Начало лыжного похода.
Балкон с каменным креслом Ивана над Москва-рекою.
Еще где-то и как-то: м. б. – и даже непременно – посыл крестного хода не от Лобного места, а от Коломенского…»[204]
Вернуться в Москву и снимать в Коломенском не удалось из-за противодействия чиновников, пришлось довольствоваться колхозным полем под Алма-Атой.
Не было необходимости строить декорацию царского дворца – его представляла, по принципу «часть вместо целого», построенная из дерева и самана лестница с крыльцом (вольная вариация на тему одной из галерей храма в Коломенском). На фотографии натурной декорации видно, что крыльцо поднято высоко над землей и фигура царя будет естественно возвышаться над крестным ходом. Черкасов стоит слева, на его плечах шуба: это еще подготовка к съемке. Но на другом фото – рабочего момента съемки крыльца через фелони – видно, что в кадре Иван не в шубе, а в черной рубахе-рясе. Значит, Эйзенштейн сделал свой выбор в пользу остро-гротескного силуэта хищной птицы.

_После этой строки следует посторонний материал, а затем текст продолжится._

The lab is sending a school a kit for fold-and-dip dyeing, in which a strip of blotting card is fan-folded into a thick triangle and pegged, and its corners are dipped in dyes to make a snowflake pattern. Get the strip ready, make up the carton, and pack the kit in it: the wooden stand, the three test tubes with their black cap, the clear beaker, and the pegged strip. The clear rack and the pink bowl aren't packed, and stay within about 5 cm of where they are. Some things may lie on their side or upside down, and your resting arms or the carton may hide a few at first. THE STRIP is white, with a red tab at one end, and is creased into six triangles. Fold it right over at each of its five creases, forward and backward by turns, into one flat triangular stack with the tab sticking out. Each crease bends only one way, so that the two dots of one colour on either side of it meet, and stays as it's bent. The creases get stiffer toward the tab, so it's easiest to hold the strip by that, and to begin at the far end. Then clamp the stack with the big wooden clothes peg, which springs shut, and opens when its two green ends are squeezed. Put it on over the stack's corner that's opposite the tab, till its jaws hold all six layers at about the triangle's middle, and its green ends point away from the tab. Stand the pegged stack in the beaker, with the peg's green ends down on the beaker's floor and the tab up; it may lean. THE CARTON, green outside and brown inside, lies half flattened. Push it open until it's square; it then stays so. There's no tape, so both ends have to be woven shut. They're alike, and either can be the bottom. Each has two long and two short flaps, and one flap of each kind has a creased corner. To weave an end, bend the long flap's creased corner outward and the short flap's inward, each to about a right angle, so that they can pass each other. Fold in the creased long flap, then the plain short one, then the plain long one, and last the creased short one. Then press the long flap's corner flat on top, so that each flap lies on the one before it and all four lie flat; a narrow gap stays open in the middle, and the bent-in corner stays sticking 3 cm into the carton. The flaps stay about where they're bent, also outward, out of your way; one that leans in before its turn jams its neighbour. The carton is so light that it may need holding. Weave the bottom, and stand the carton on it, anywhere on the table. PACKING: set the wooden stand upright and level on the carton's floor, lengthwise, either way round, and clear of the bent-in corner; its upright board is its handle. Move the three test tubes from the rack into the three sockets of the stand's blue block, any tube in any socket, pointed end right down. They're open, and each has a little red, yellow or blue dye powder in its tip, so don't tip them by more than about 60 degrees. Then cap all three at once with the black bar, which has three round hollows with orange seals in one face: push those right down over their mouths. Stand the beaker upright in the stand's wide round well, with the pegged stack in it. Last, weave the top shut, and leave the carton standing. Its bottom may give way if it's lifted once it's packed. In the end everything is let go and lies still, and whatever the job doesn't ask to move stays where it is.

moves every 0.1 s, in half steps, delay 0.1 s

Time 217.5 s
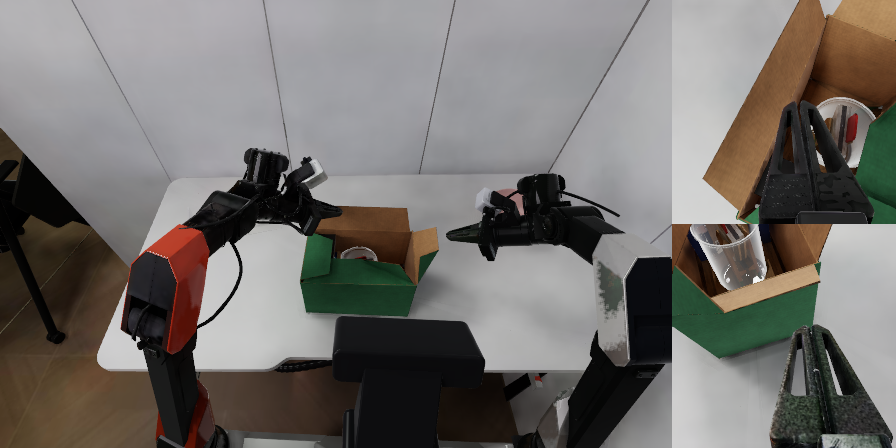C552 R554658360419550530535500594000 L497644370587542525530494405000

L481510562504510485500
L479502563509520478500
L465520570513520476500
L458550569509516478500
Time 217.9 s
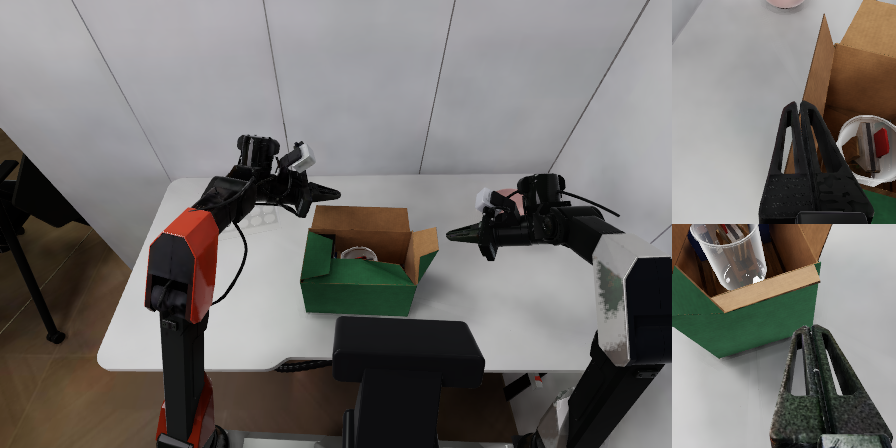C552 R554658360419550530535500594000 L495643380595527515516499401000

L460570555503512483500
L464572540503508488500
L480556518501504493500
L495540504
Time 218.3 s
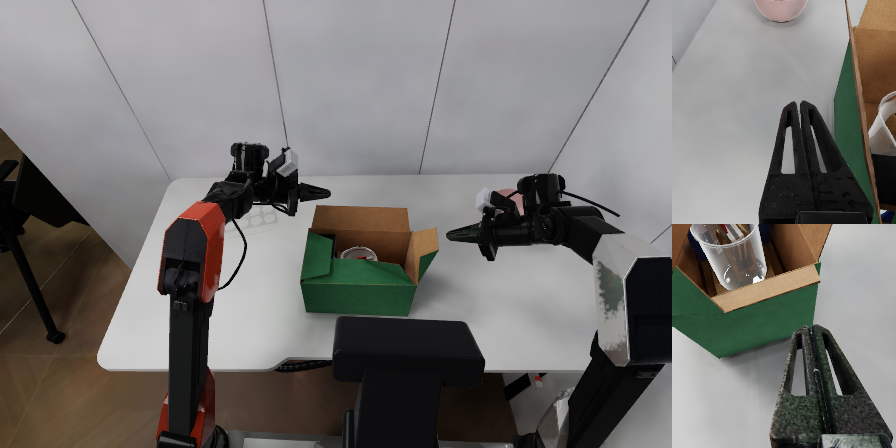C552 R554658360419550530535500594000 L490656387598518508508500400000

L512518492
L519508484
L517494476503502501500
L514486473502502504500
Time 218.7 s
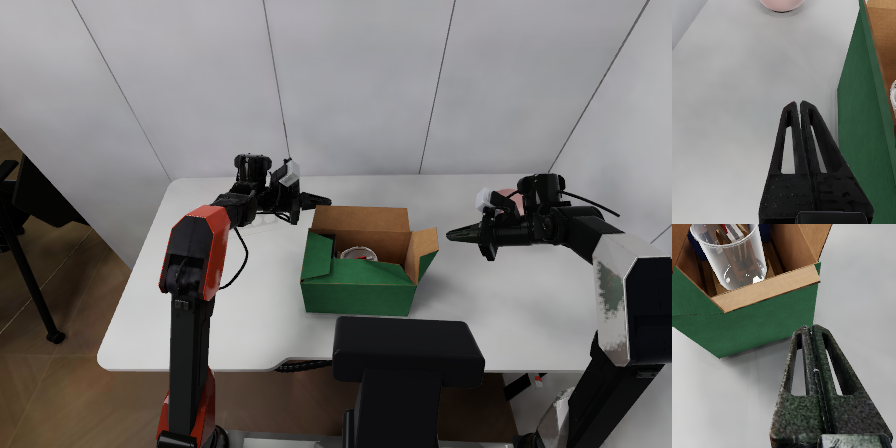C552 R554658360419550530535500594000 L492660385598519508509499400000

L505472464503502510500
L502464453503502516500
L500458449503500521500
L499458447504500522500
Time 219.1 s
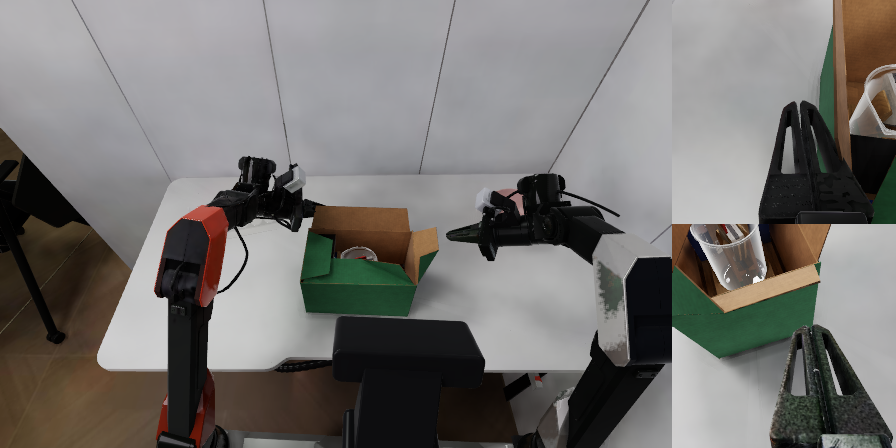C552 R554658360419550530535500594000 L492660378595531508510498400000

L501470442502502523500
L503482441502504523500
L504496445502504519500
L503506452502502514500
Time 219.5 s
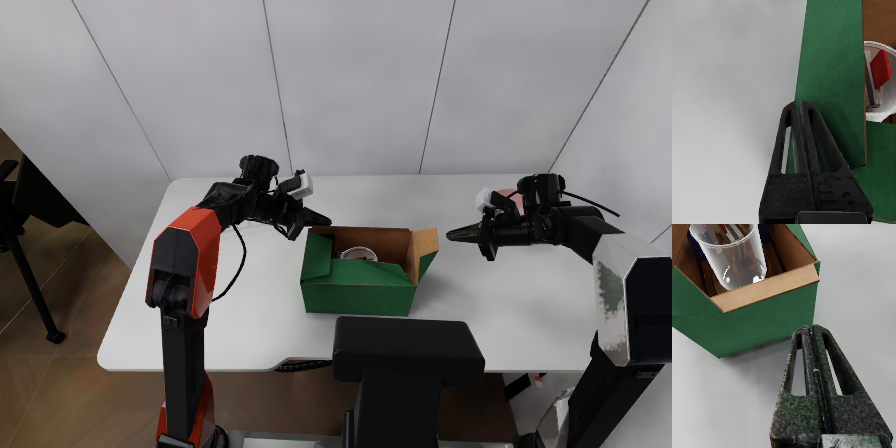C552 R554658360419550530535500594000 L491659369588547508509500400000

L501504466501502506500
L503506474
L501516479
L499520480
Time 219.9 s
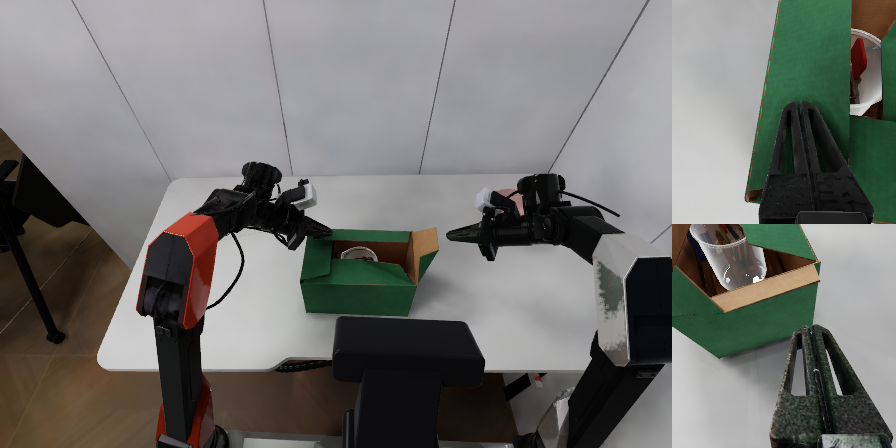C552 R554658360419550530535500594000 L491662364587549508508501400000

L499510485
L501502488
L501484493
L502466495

Сохранившиеся срезки средних и крупных планов царя показывают, что Эйзенштейн действительно решил не делать во внешности царя резкого изменения, о котором пишут историки. Грим Черкасова приближен к его облику в эпизоде «У гроба Анастасии», только волосы парика и бороды стали длиннее. Зато черная рубаха немного, но знаменательно изменена: к тонкой вышивке вокруг шеи, которая была на ней в сцене траура, добавлены вышитые серебром узоры по вертикали и подолу, что не очень приличествует рясе. В противоречии с молитвенными четками и перстни, нанизанные на пальцы обеих рук.